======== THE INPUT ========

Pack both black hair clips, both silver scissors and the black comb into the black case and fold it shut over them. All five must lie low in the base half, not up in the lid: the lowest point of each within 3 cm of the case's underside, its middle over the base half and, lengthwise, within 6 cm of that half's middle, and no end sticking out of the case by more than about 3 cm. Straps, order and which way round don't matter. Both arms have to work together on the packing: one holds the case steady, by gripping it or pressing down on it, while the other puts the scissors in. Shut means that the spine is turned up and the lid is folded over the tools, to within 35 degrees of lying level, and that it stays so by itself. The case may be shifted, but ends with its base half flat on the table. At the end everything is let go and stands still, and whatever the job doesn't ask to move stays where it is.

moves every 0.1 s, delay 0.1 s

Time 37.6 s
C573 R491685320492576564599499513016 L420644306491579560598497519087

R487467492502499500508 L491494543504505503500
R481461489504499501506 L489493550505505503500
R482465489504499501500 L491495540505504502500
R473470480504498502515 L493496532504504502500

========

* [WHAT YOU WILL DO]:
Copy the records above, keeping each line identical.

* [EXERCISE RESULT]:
Pack both black hair clips, both silver scissors and the black comb into the black case and fold it shut over them. All five must lie low in the base half, not up in the lid: the lowest point of each within 3 cm of the case's underside, its middle over the base half and, lengthwise, within 6 cm of that half's middle, and no end sticking out of the case by more than about 3 cm. Straps, order and which way round don't matter. Both arms have to work together on the packing: one holds the case steady, by gripping it or pressing down on it, while the other puts the scissors in. Shut means that the spine is turned up and the lid is folded over the tools, to within 35 degrees of lying level, and that it stays so by itself. The case may be shifted, but ends with its base half flat on the table. At the end everything is let go and stands still, and whatever the job doesn't ask to move stays where it is.

moves every 0.1 s, delay 0.1 s

Time 37.6 s
C573 R491685320492576564599499513016 L420644306491579560598497519087

R487467492502499500508 L491494543504505503500
R481461489504499501506 L489493550505505503500
R482465489504499501500 L491495540505504502500
R473470480504498502515 L493496532504504502500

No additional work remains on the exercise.